Prozac Withdrawal
Posted , 4 users are following.
I would like some advice on withdrawal please. I was on 20 mg prozac for about 5 years and 3 years ago I came off, after a 3 month taper. I started to get a serious ringing in my ears and severe insomnia and then I had a year of anxiety, terrible insomnia and intense anger which got worse and worse. The doctor said that I was obviously depressed and advised me to go back on the prozac, which after a year I did, starting with 40mg as the symptoms were so bad. A year later, one year ago, I lowered the dose and started suffering drowsyness and fatigue which lasted 5 months. Then in September I started suffering from the drowsiness and fatigue again and the doctor eventually told me that I needed to come off the prozac as it wasn’t working for me any more. That was about 3 weeks ago. I had a week tapering and then started sertraline. Since then the drowsiness has got worse, accompanied by really bad tinnitus. My query is about the year I had with anxiety, anger and insomnia. Could that have been withdrawal from the prozac? It didn’t get any better over the year – if anything it gradually got worse and worse. At the time I suspected that it was withdrawal as every so often my face would go numb, which was one of my symptoms when I first came off prozac but the doctor said that the symptoms had gone on far too long and I was just depressed/anxious again. (I had suffered form anxiety for a couple of years previously, which had led to CFS, which was why I had gone on the prozac to begin with.) Could that year have been withdrawal? In which case what do I do now? I can’t go back on prozac as it had started to have a bad effect on me. I’m a bit despairing at the moment – I have recently had to put my PhD on hold because the drowsiness got so bad and I’m dreading the withdrawal if it’s going be as bad as last time.
0 likes, 9 replies
Zio10 Chochka
Posted
betsy0603 Chochka
Posted
You will find that there are many others like you there. You are now in a tricky place because your nervous system has become so destabilized. What you are experiencing is actually your nervous system trying to heal, believe it or not. There is tons of information on the site, and now is the time to get informed. Going on another drug at this point could be very paradoxical for you.

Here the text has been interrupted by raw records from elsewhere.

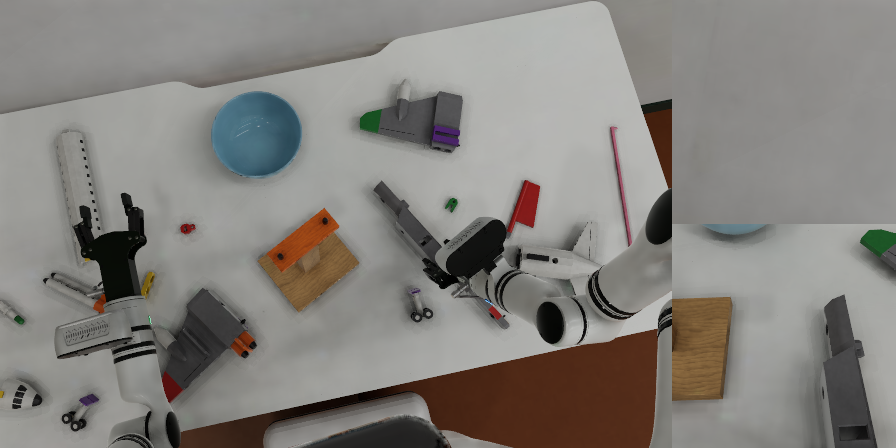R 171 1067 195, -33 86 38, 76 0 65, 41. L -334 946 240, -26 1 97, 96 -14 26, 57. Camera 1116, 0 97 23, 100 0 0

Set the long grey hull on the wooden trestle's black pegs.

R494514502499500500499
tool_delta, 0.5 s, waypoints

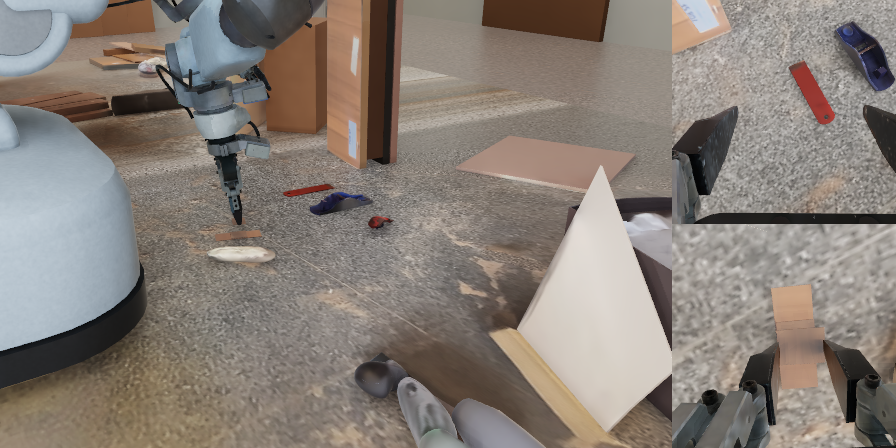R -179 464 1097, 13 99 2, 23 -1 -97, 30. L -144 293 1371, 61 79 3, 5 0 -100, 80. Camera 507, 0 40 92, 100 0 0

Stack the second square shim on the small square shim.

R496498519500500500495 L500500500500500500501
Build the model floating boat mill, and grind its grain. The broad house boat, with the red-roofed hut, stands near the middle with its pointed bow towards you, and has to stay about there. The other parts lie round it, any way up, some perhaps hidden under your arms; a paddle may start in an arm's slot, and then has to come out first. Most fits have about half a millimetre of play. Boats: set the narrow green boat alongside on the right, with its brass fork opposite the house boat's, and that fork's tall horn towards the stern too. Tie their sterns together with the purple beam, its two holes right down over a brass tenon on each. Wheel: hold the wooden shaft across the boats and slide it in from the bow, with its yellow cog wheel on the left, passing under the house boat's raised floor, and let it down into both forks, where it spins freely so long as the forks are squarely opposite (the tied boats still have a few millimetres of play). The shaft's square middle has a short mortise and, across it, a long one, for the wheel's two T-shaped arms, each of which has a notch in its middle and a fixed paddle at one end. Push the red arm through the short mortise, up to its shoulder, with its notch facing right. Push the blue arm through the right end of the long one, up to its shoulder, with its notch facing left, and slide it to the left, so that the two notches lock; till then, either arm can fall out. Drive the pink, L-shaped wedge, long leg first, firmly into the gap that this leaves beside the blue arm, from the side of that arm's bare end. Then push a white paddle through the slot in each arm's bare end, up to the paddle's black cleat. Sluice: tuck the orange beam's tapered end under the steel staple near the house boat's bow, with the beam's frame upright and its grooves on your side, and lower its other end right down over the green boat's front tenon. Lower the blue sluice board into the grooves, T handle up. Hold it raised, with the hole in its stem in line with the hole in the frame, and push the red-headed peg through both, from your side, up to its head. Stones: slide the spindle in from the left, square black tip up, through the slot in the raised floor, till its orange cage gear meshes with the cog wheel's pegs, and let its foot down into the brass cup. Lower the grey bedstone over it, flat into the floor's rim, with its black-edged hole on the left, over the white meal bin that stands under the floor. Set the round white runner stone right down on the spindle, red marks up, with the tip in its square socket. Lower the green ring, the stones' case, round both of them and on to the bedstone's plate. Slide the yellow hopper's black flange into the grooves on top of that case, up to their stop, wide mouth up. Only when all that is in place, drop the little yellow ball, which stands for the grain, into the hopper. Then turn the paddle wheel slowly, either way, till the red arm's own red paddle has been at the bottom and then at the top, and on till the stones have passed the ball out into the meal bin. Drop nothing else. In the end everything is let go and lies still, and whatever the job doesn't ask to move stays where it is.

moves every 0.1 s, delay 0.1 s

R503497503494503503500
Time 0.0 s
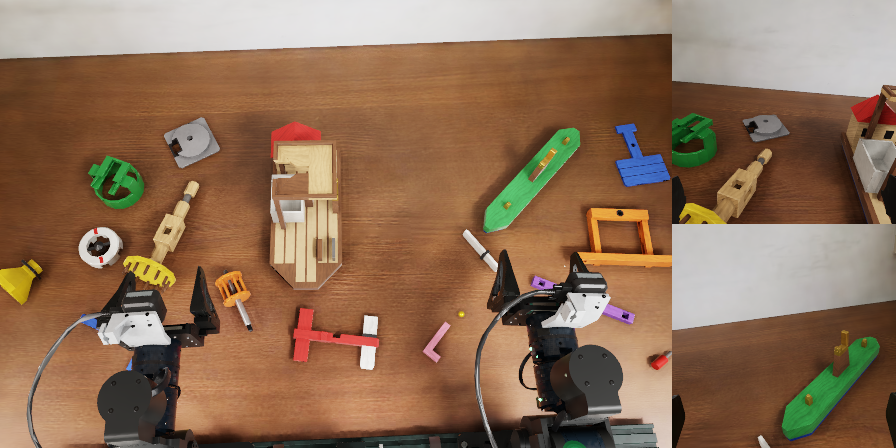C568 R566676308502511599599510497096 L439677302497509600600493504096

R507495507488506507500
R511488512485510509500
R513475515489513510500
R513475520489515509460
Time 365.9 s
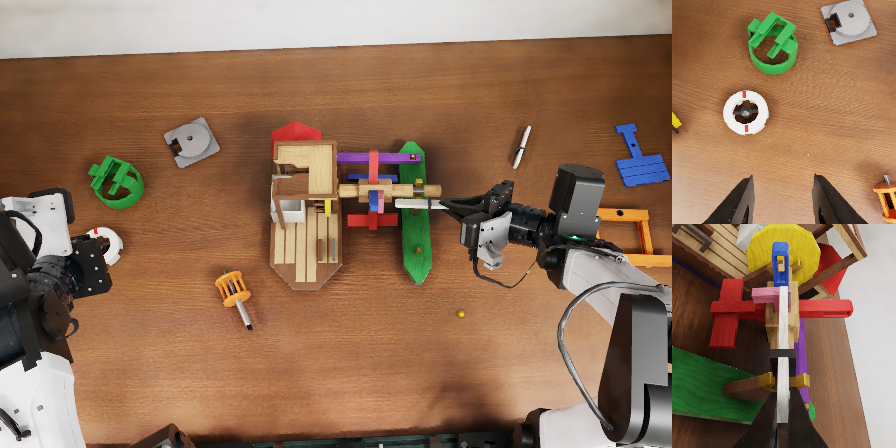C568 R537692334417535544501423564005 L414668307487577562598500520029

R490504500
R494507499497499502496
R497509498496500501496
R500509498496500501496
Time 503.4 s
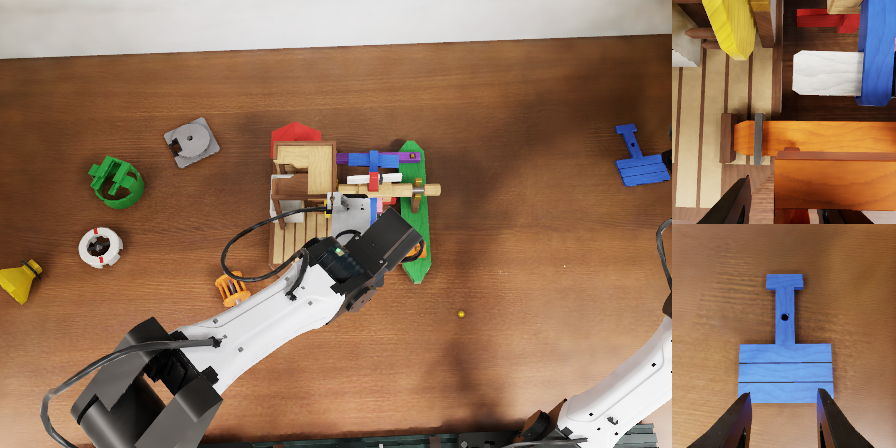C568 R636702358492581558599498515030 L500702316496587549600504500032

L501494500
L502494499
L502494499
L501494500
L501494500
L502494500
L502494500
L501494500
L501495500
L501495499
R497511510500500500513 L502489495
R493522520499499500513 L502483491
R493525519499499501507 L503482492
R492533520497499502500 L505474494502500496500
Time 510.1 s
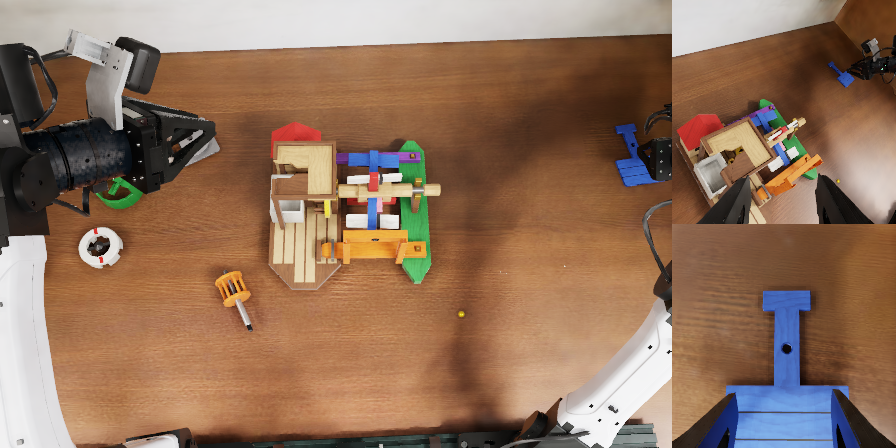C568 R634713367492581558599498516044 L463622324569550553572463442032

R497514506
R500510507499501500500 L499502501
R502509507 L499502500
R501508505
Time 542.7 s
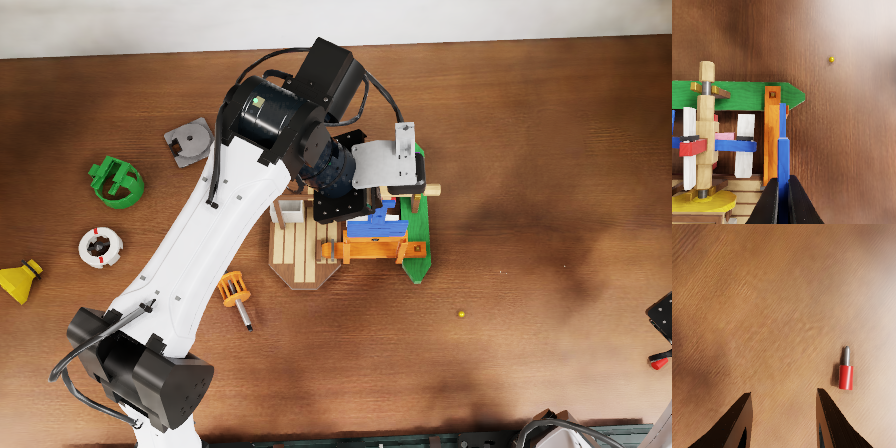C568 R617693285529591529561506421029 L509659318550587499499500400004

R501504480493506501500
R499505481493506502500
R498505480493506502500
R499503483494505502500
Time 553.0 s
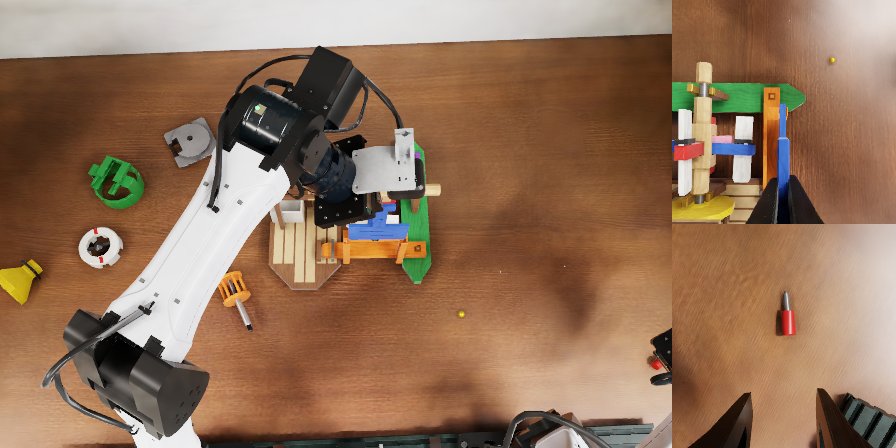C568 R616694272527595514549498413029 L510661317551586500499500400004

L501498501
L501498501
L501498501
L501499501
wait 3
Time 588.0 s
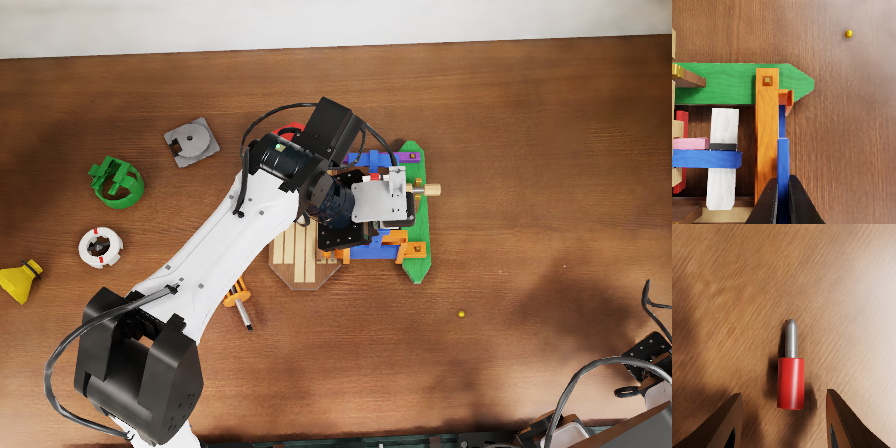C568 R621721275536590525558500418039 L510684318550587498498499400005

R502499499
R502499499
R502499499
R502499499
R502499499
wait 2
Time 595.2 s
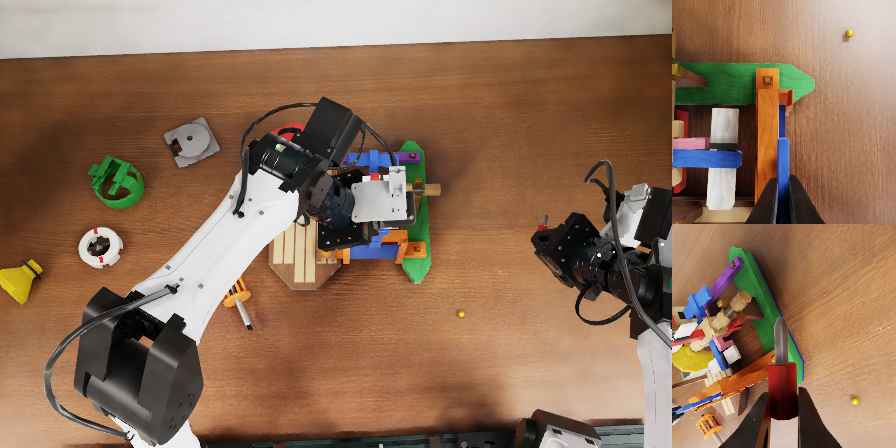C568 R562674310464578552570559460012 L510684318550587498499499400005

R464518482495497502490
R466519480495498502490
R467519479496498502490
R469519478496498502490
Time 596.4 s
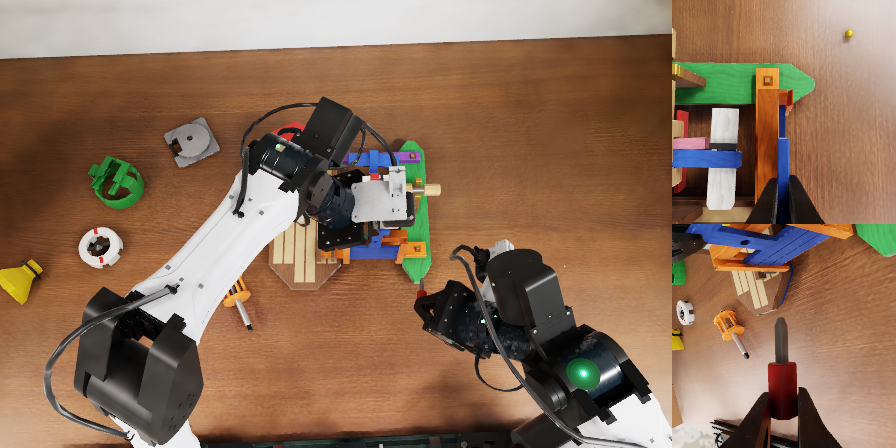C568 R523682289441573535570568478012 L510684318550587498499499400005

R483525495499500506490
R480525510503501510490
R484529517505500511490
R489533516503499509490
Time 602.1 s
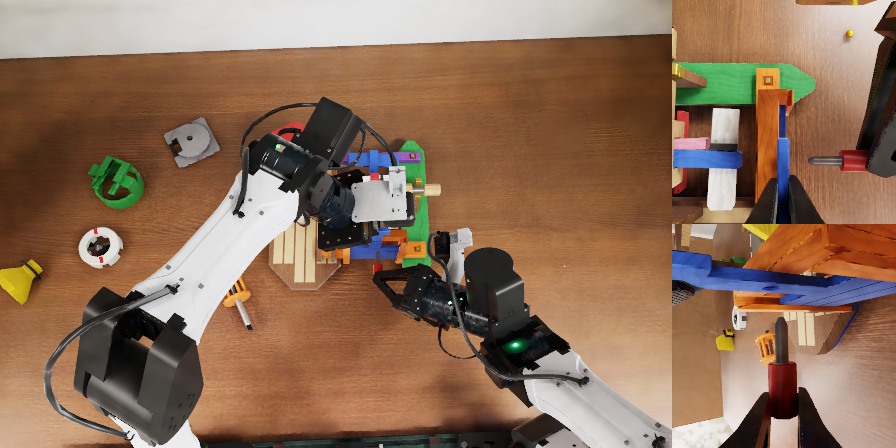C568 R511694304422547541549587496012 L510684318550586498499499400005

I hope to see you over at SA. I go by SquirrellyGirl there. I went through 10 months of protracted withdrawal from Effexor, ending in reinstatement which luckily DID work, and I have learned so much since then.
Zio10 betsy0603
Posted
betsy0603 Zio10
Posted
Zio10 betsy0603
Posted
betsy0603 Zio10
Posted
You may have missed my point about the reinstatement. It helped me in that my brain had become dependent on it, and when my brain was no longer getting it, all hell broke loose. You know how a heroin addict goes into withdrawal with a cold turkey stop, and then when he gets a hit of heroin, suddenly the withdrawal symptoms go away. Well, that's what reinstatement was like for me.
These drugs cause the brain to physically remodel, building the drug's action into the framework. These drugs block the resorption of serotonin (and norepinephrine with ven) from the gap between nerves, CAUSING an imbalance. The brain likes homeostasis so starts adding more receptors to try to regain balance. Neurotransmitter production also goes down for the same reason. Then, when you quickly go off the drug, the brain is left with a huge imbalance again, the result being withdrawal symptoms. It is not about the drug being there or not but about the actual modifications that took place in the brain when the drug was present. When one has been on the drug for 12 years, the brain has become very used to operating in it's presense; basically a new brain was built and now a new brain has to be buiilt again, this time with the drug absent. The healing process to get there is very slow and the symptoms reflecting all the chaos rather extreme.
The drug helped me not because I need the drugs because of my depression, but because my brain changed from years of it's affects, and taking it again relieved the withdrawal symptoms.
I would rather be free of a substance that causes such huge remodeling of my brain. I am hoping that I will get my sex life back, as well as be able to feel real emotions again. I have done the emotional work outside of drugs that I think will get me through should I feel depressed again. I am hoping that my memory will improve, that the cognitive damage isn't permanent. I won't get my bone back, but hopefully other damage will reverse.
Atki82 Chochka
Posted
betsy0603 Atki82
Posted
It sounds like your system got sensitized by the switch to fluox and then increases. You were proably in withdrawal from paroxetine when upping the dose of fluox, which is why it just didn't work no matter how high you went, not to mention adding on the side effects from increasing so quickly. And then you were swtiched to Effexor, 150 mg straight away?!!!!! Yikes! No wonder you system is messed up and you don't feel well! These drugs are exrtremely powerful and CREATE imbalances rather than correct them.